Madame Q. fait également grief à l’arrêt de l’avoir déboutée de sa demande d'indemnisation au titre des pertes de gains professionnels futurs et fait valoir « que ces pertes correspondent aux pertes de revenus professionnels subies par la victime à compter de la date de consolidation ; qu'en l'espèce, la consolidation ayant été fixée au 7 janvier 2014, il appartenait à la cour d'appel de se prononcer sur la perte de revenus subie en 2014, Mme Q. ayant versé aux débats son avis d'imposition 2015 sur les revenus de 2014, et lui accorder la somme correspondant à sa perte au titre des pertes de gains professionnels futurs 2014 comme l'avait fait le premier juge en fixant son préjudice à la somme de 5 620 euros ; que la cour d'appel a toutefois jugé que Mme Q. ne rapportait pas la preuve de l'existence d'un tel préjudice ; qu'en statuant de la sorte, quand il lui appartenait de réfuter les motifs des premiers juges que Mme Q. était réputée s'être appropriés en demandant la confirmation du jugement sur ce point, au titre de l'incidence professionnelle, la cour d'appel a violé les dispositions des articles 455 et 954 du code de procédure civile. »
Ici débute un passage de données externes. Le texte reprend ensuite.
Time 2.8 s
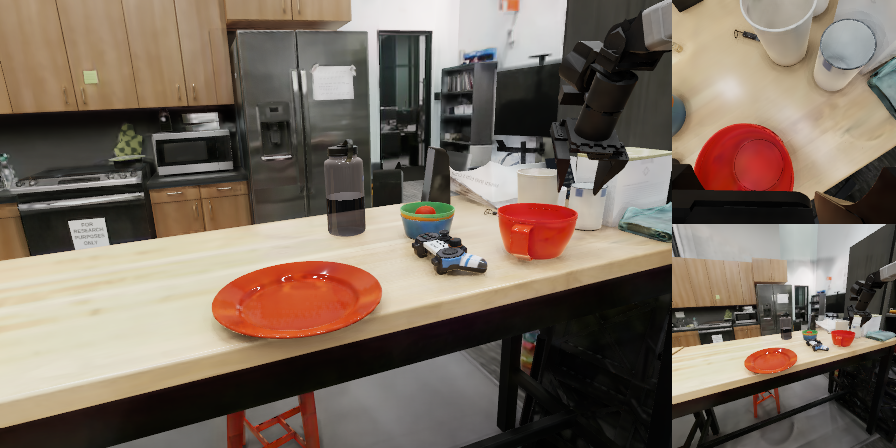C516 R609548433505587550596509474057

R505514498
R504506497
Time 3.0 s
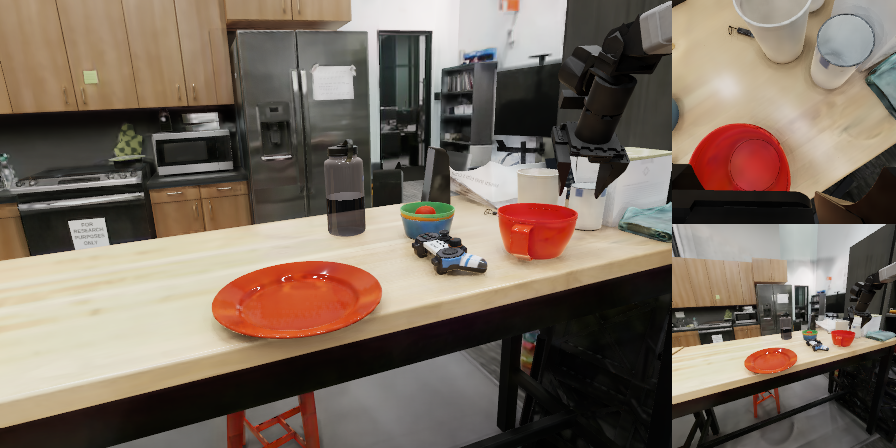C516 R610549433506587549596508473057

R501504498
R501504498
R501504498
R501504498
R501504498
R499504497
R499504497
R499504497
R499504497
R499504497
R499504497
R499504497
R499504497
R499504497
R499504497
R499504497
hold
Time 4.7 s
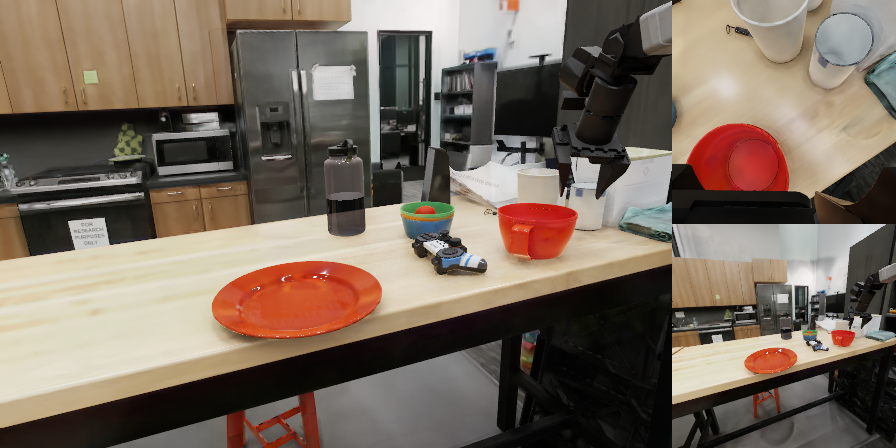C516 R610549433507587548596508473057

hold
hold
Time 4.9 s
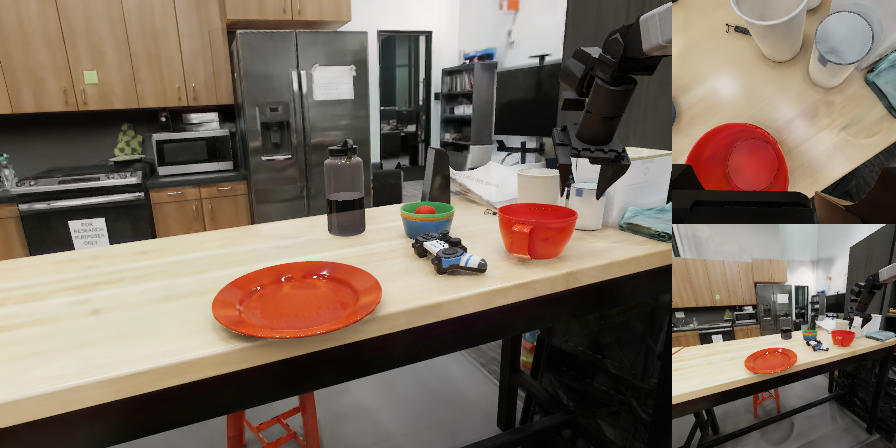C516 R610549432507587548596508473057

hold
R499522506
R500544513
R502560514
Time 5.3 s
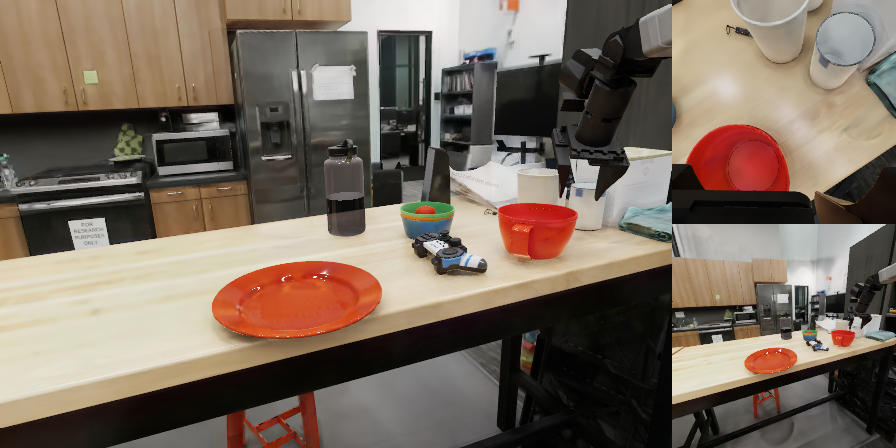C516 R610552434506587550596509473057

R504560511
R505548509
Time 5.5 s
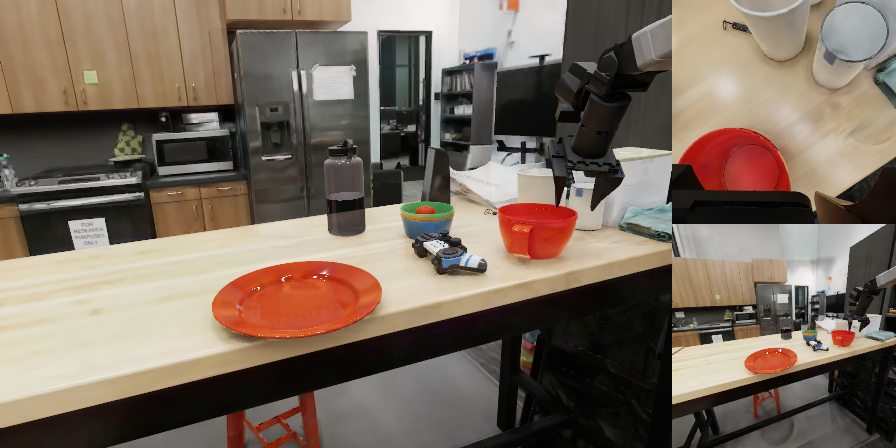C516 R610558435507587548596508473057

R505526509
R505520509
Dans son arrêt rendu le 14 octobre 2021, la Cour de cassation rappelle au visa des articles 29 et 31 de la loi n° 85-677 du 5 juillet 1985, L. 434-1 et L. 434-2 du code de la sécurité sociale que la rente versée à la victime d'un accident du travail indemnise, d'une part, les pertes de gains professionnels futurs et l'incidence professionnelle de l'incapacité et, d'autre part, le déficit fonctionnel permanent.
Voir dans le même sens les arrêts prononcés par la chambre criminelle de la Cour de Cassation le 19 mai 2009 et par la 2ème chambre civile les 11 juin 2009 et 19 novembre 2009 (Cass. 2ème civ. 11 juin 2009 (pourvoi n°08-16089) ; Cass. 2ème civ. 11 juin 2009 (pourvoi n°08-17581) ; Cass. 2ème civ. 11 juin 2009 (pourvoi n°07-21768) ; Cass. 2ème civ. 19 novembre 2009 (pourvoi n°08-18019)).
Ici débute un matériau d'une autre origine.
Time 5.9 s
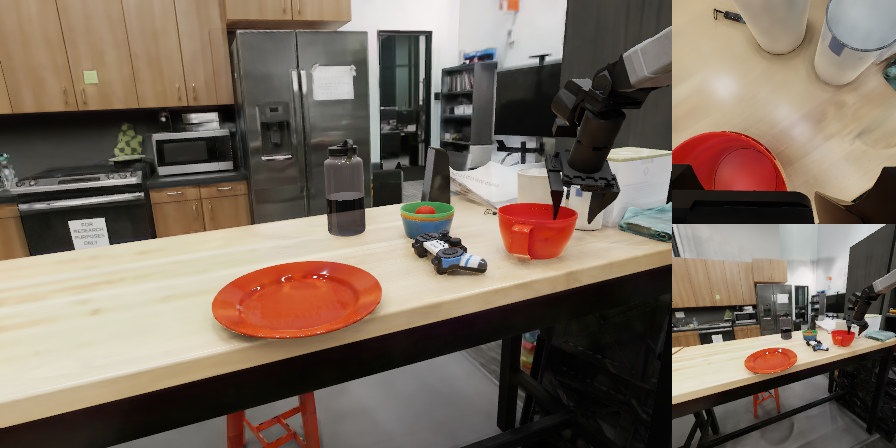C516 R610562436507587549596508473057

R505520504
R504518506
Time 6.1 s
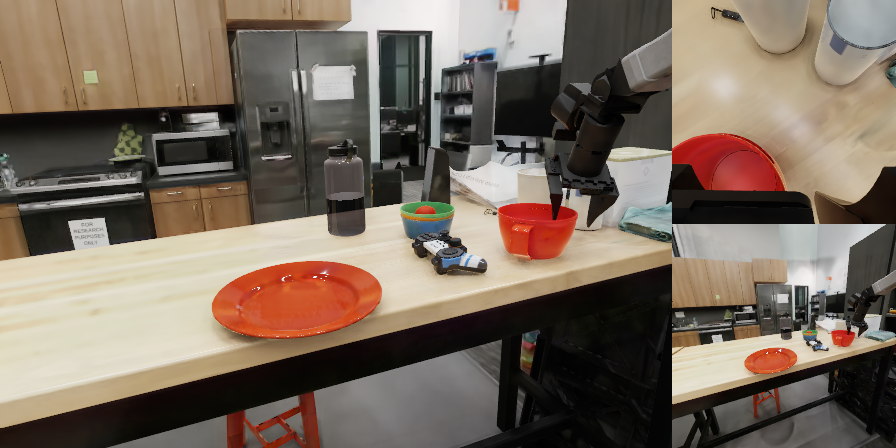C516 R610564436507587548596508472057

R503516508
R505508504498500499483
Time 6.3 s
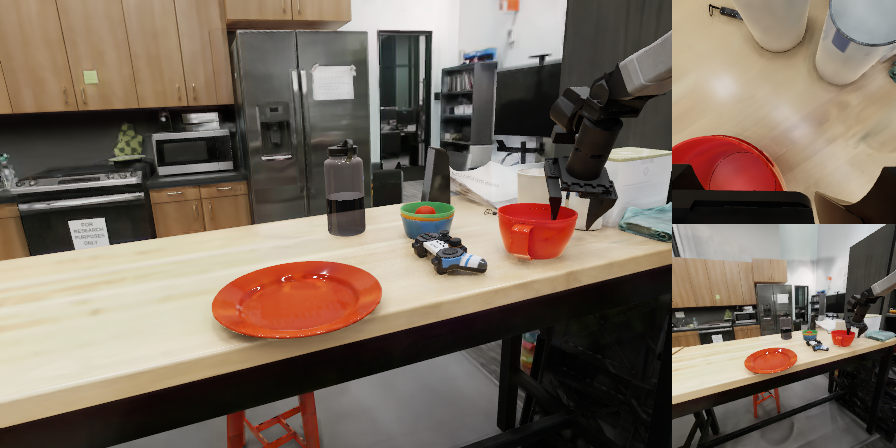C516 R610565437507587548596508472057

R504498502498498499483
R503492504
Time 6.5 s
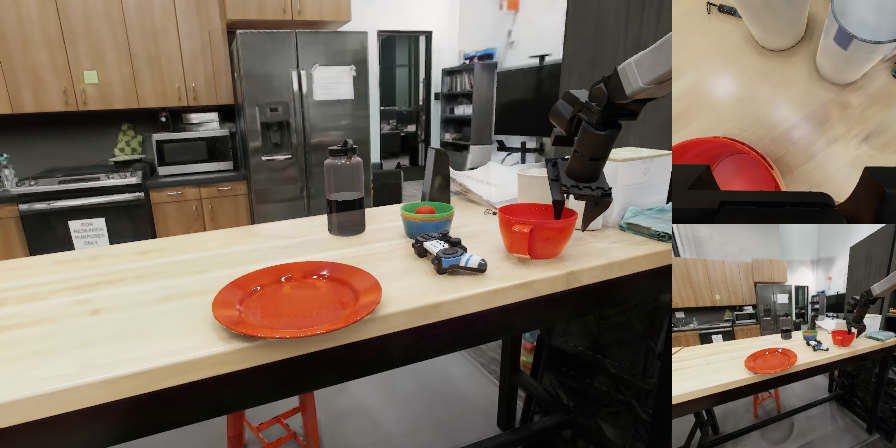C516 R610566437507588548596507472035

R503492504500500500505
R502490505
Dans cet arrêt, la 2ème Chambre Civile précise que la rente accident du travail, qui répare un préjudice permanent, quand bien même son versement aurait commencé avant la date de consolidation retenue par le juge, ne pouvait être imputée sur ce poste de préjudice patrimonial temporaire.
Par ailleurs, la Cour suprême casse également l’arrêt d’appel, s’agissant du rejet des pertes de gains professionnels futurs, pour insuffisance de motif au visa de l’article 455 du code de procédure civile.
En effet, les premiers juges lui ayant alloué la somme de 5.620 euros correspondant à sa perte de salaire sur l’année 2014, la cour d’appel se devait d’analyser les pièces versées aux débats par la victime.